The last book I loved was Cruel Shoes by Steve Martin.
Martin has always been interesting to me because of the way he teeters between hilarious and laughably unfunny. Take The Jerk. That movie is genuinely funny, but about forty-five minutes in I always think about going to sleep or ordering a burrito. Cruel Shoes walks this line like Mary Lou Retton on a Russian balance beam. It is perfectly and weirdly confident. On his way across, Martin is going to do some fancy handsprings and a somersault and then nail the dismount. And oh, through it all, he’s going to wear that silly arrow-through-the-head thing. If this is funny, it is also kind of mysterious.
As Andre Breton once remarked, “We are still living under the reign of logic.” To logic, we might add “genre.” Cruel Shoes isn’t really a book of humor. It’s a chapbook of surrealist poetry, a cry from the metaphysical wilderness, and a parody of, well, everything. A parody of parody. A parody so given to parody-ness that it tosses its reader into a lingual laundry machine and spits him out not knowing which way is up, what’s clean or dirty, what’s a poem, what’s a dream, what’s a joke.
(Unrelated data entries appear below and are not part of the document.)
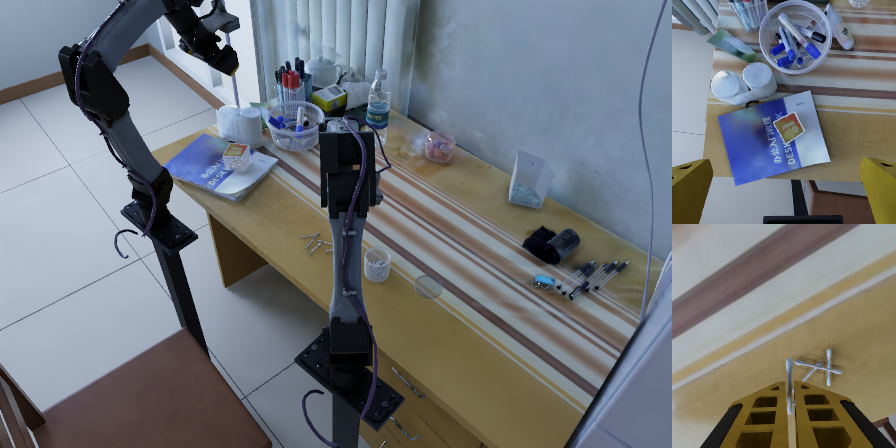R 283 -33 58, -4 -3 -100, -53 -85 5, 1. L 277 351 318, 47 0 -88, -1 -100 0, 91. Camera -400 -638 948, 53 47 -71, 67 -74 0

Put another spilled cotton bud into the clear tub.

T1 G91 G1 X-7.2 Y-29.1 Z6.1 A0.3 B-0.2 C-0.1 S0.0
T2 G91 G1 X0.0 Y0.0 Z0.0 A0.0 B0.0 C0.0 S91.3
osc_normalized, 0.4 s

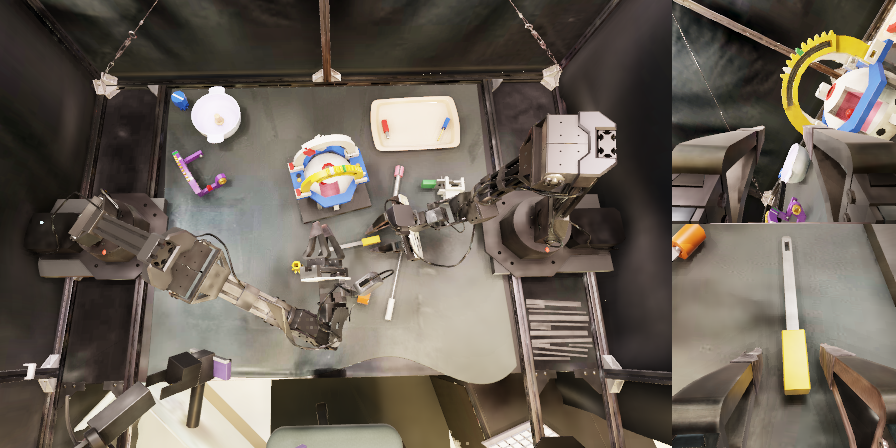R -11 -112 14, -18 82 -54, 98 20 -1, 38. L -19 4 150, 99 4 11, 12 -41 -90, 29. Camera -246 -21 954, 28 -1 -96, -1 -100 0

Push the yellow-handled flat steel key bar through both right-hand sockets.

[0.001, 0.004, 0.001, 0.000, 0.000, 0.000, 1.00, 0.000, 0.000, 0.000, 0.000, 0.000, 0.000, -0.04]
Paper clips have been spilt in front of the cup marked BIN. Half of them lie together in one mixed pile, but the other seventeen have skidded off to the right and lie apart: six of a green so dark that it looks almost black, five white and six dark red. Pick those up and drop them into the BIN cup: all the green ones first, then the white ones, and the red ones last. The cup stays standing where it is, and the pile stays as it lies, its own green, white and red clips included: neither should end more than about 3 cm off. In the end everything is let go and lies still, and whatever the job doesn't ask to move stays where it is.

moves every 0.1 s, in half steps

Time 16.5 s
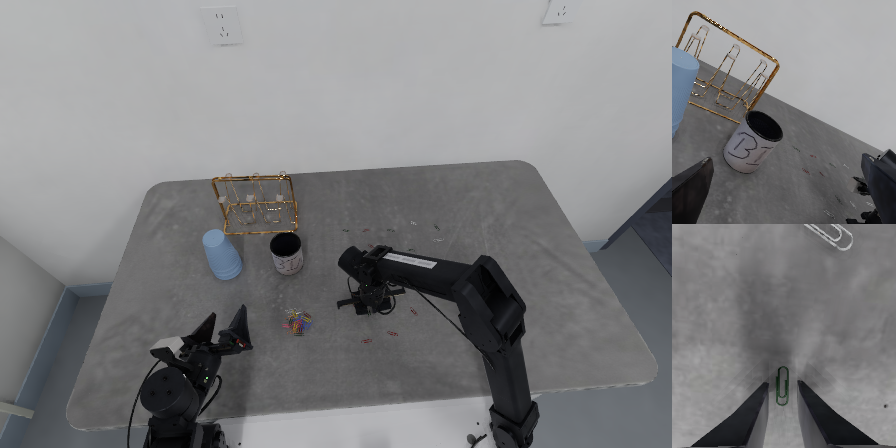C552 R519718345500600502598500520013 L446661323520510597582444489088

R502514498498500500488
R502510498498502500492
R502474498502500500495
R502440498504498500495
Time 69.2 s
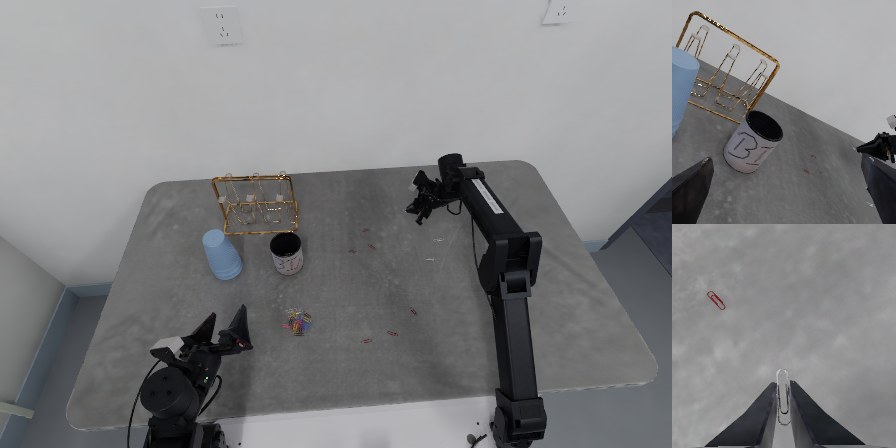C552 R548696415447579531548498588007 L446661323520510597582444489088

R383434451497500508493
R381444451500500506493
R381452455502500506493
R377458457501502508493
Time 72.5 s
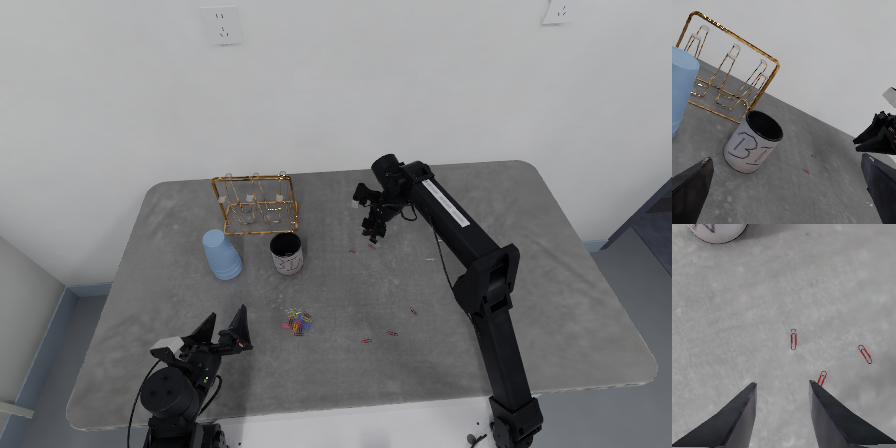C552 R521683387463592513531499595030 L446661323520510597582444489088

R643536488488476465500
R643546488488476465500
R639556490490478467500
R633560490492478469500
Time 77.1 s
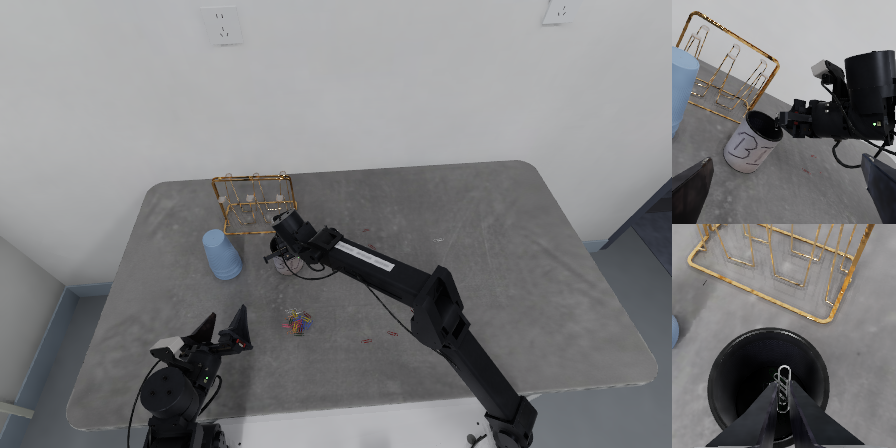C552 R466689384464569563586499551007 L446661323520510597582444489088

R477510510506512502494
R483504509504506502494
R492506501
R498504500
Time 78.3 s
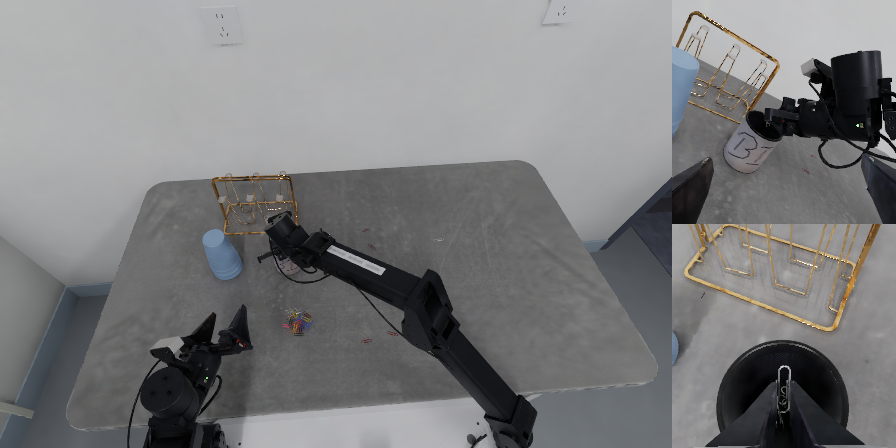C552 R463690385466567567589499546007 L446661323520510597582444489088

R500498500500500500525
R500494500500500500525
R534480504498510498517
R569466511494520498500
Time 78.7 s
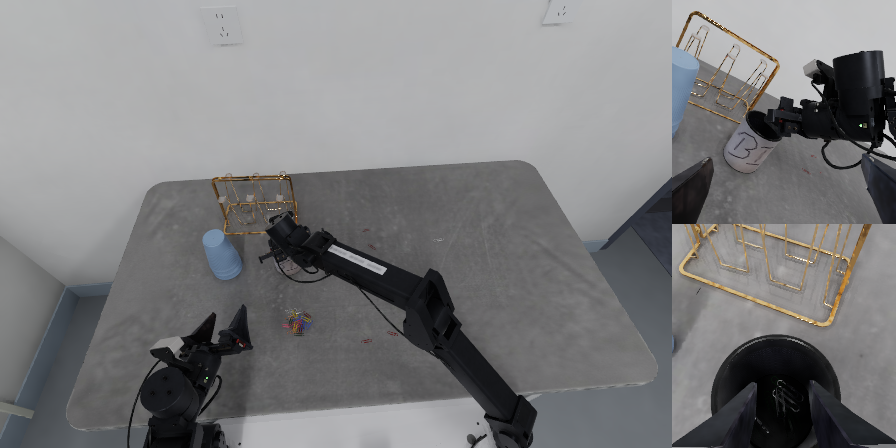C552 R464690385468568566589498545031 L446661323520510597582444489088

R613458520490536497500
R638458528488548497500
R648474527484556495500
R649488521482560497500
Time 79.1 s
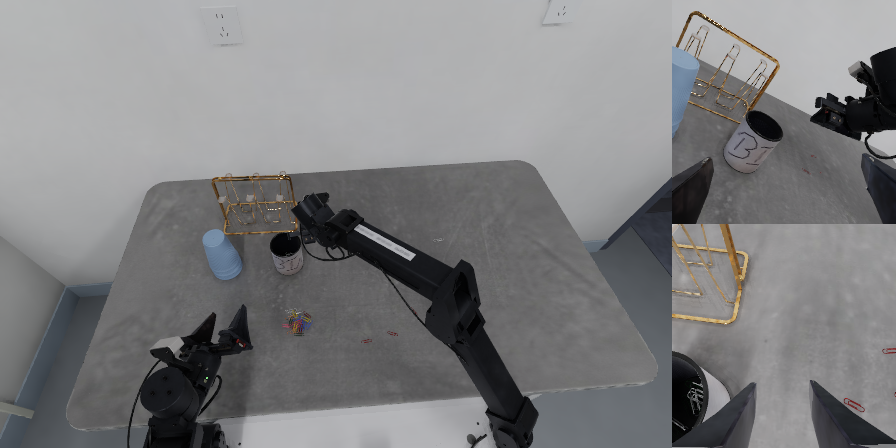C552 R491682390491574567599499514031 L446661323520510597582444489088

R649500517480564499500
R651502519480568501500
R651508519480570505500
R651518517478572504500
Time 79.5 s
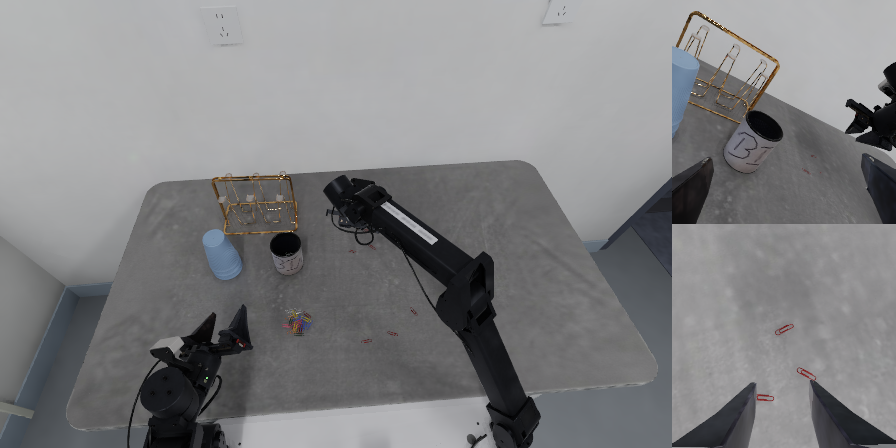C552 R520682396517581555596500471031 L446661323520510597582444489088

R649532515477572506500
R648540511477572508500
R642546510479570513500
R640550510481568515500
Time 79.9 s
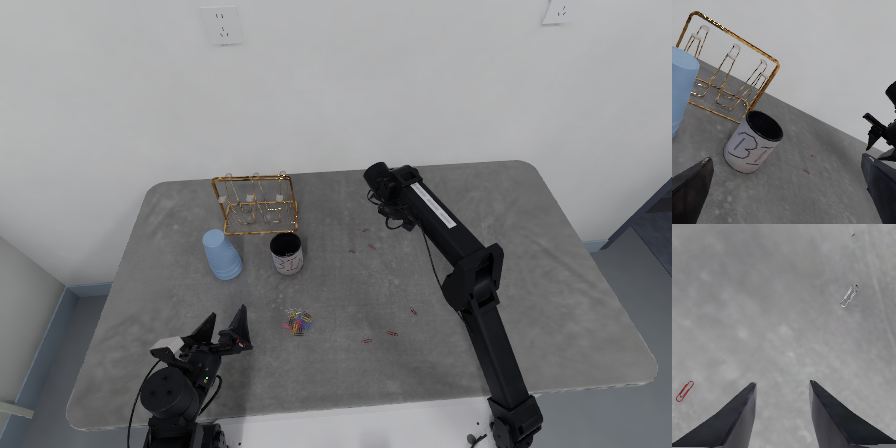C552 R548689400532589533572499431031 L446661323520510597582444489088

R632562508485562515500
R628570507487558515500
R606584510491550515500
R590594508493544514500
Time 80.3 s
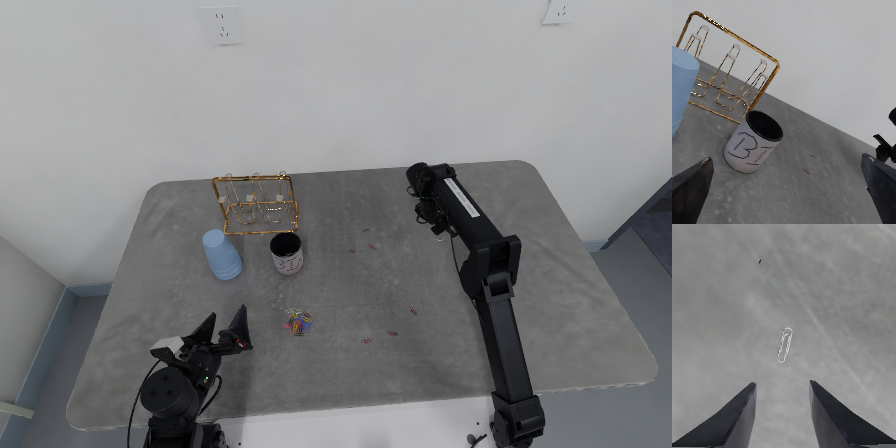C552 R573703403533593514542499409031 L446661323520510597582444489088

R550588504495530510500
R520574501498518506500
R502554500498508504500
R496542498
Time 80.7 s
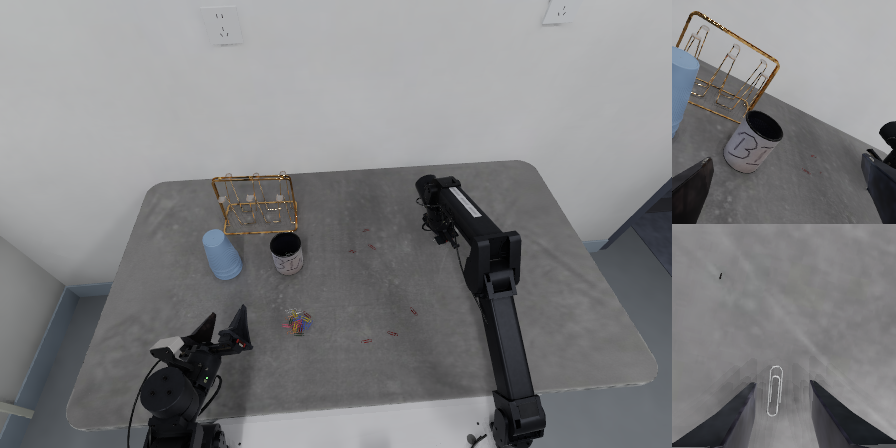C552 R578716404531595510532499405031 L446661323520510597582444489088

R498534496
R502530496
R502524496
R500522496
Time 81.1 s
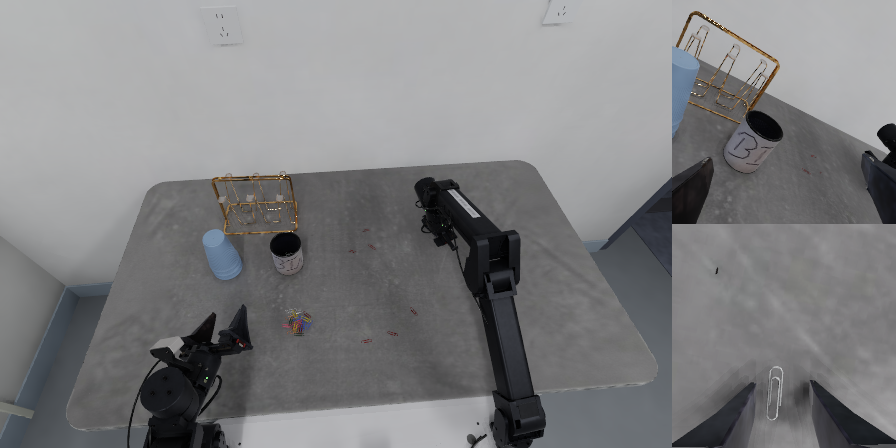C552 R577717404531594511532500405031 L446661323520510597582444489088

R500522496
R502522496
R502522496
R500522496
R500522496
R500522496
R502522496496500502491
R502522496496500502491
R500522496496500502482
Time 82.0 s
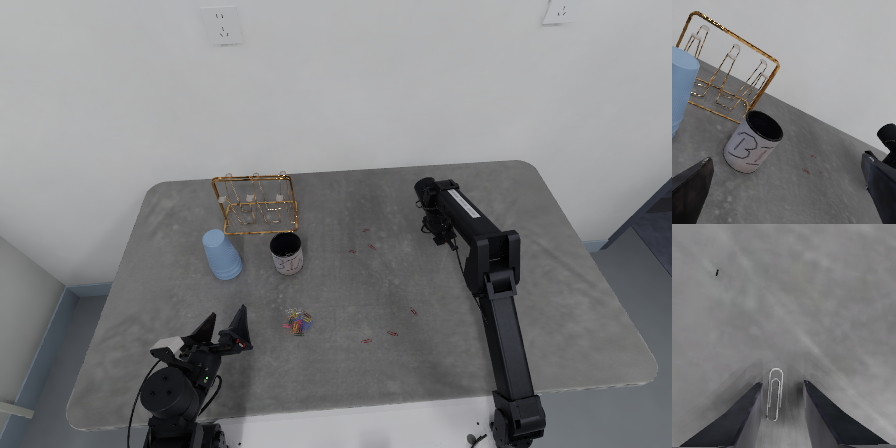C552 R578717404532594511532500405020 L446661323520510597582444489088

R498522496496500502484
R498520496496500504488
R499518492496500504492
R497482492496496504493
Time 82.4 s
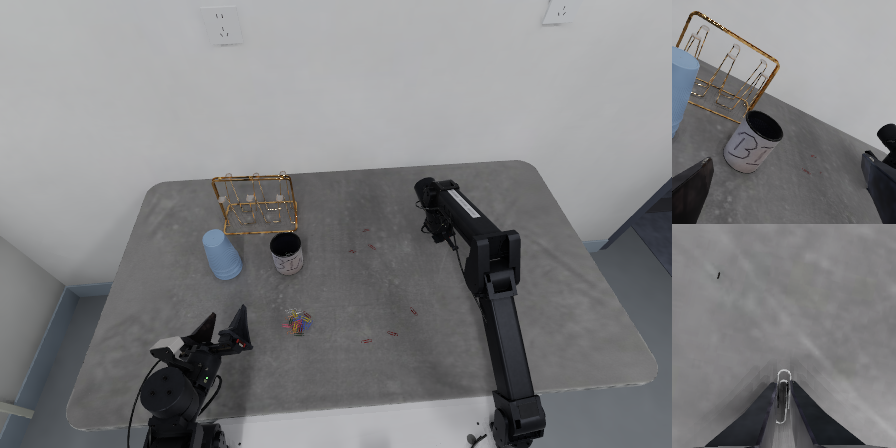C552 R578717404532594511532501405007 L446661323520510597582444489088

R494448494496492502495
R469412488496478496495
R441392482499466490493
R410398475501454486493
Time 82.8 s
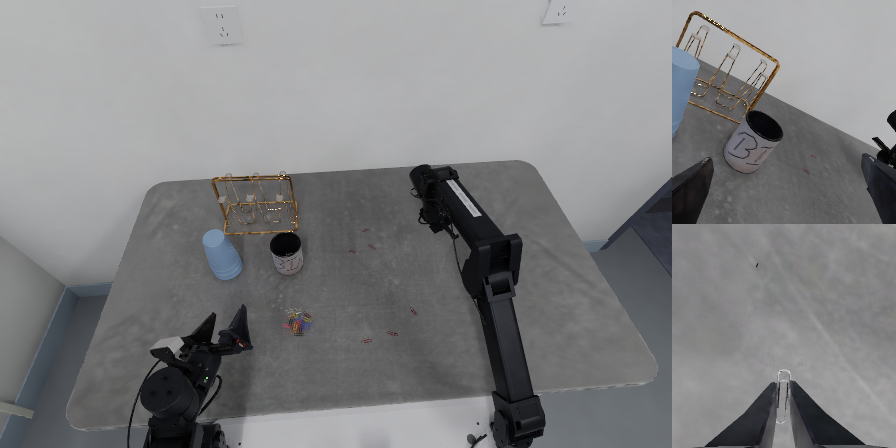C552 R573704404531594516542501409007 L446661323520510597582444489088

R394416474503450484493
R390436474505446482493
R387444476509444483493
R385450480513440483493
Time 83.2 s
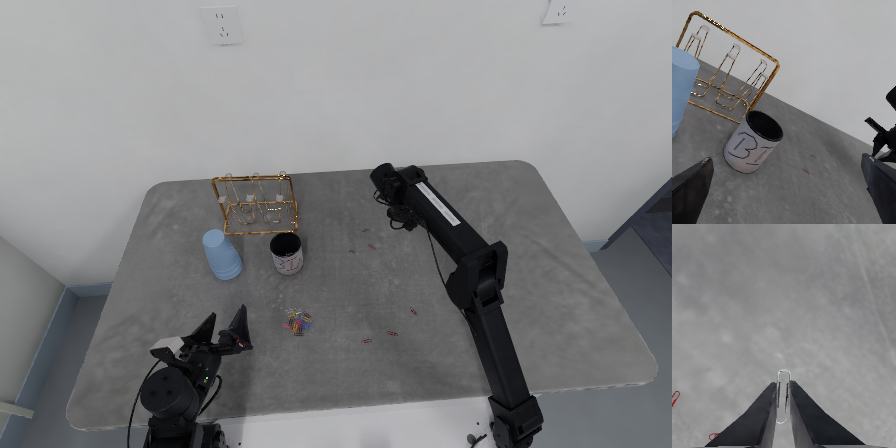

Ultimately, it’s this mania that constitutes the book’s mystery. And this mystery, like its humor, is cumulative. What is pedestrian and not-so-funny on page two is somehow bizarre and uproarious by page fifty, sort of like an old photograph of you and your high school girlfriend that kind of gets you down until you realize you’re both wearing the same extra-large Gap sweater. Take the essay (poem? word jazz?) “The Confessions of Raymond to His Goldfish.” The conventional work of literary humor, then and now, is Aristotelian in structure. Not so with “Raymond,” or really anything else in Cruel Shoes. “Raymond” is just a tiny missive from a spaced-out man to his goldfish. No theatrics. No story. Just a promise that, should the fishbowl bust and send the fish flapping to the floor, Raymond will “find the water” to save this fish. I don’t know what that means or even if it’s funny, but I know that I love it.
To extend Breton, then: If Swift is a Surrealist in malice and Sade in sadism, Martin spins his surreality in laughter. You should read this book.